EVERIST VIT–debuts XL PRO, billed as the smallest (3.9 mm diameter) fully articulated video borescope with measurement capability.

HONEYWELL–is selected to supply the propulsion engine, APU, cabin pressurization system, environmental control system, and interior/exterior lighting for the new Gulfstream G150.

HORIZON BUSINESS CONCEPTS, INC.–introduces the newest addition to its windows-based FBO management software. Mobile Agent is an interface based on wireless networking and portable computers, with no range limit; www.totalfbo.com.

JEPPESEN–introduces World Fuel Services, a comprehensive jet fuel purchasing program via a partnership with World Fuel Services.

JETWORKS MIDAMERICA–is a new maintenance facility for jets, turboprops at Aurora (IL) Airport.

KAISERAIR, INC.–institutes new security procedures for its flights and executive terminal at Oakland Int’l ... receives the FAA Diamond Certificate of Excellence in Maintenance Training.

MEGGITT AEROSPACE SYSTEMS GROUP–renames its avionics business unit Meggit Avionics/S-TEC; follows the previous acquisition of S-TEC Corp. by Meggitt PLC.

METETOLOGIX–releases MxVision AviationSentry, an aviation weather system with storm tracking and lightning detection; also available to pilots in the cockpit. Also shows jet stream forecasts and wind speeds.

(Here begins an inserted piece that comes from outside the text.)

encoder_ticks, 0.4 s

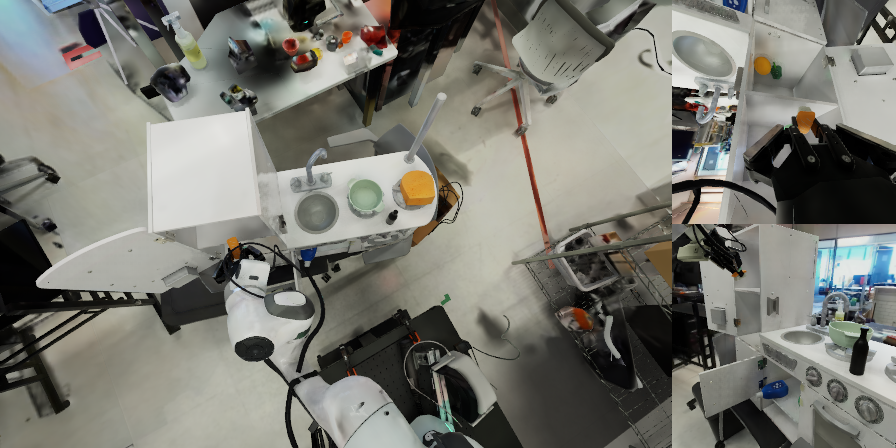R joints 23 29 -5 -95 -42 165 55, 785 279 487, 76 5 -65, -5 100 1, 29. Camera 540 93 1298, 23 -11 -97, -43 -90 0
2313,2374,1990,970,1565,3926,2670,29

MIDCOAST AVIATION–adds technicians and related tooling to service Learjets ... announces record sales for FY2002, ending June 30.

NATIONAL AIR INSURANCE AGENCIES–expands with a new branch in Chicago at DuPage Airport.

NBAA–forms a Security Council to maintain and protect airspace and airport access; www.nbaa.org.

ORION FLIGHT SERVICES, INC.–opens a full-service FBO at Oshkosh (WI) Wittman Regional.

PREMIER TURBINES–sees its model 731 business grow to more than $35 million in fiscal year 2002.

RIGHT MANAGEMENT CONSULTANTS, INC.–expands it’s industrial practice for Aviation, Aerospace, Defense, and Related Technologies.

ROLLS-ROYCE–launches a team of Regional Customer Managers, expanding maintenance services, support to operators of its engines.

SIMCOM–expands its simulator fleet with King Air 350, Baron B58 models ... receives FAA Level C certification for its Hawker 800a simulator.

SMITH'S AEROSPACE–is selected by Cessna to supply hydrau-lic actuation, display systems for the new CJ3.

SOVERIEGN AIR–is a new full-service FBO located at Hagerstown (MD) Regional Airport. starport–a full-service FBO at Sanford (FL) Int’l, breaks ground on a 45,000-sq.ft. maintenance facility and adds two acres of ramp.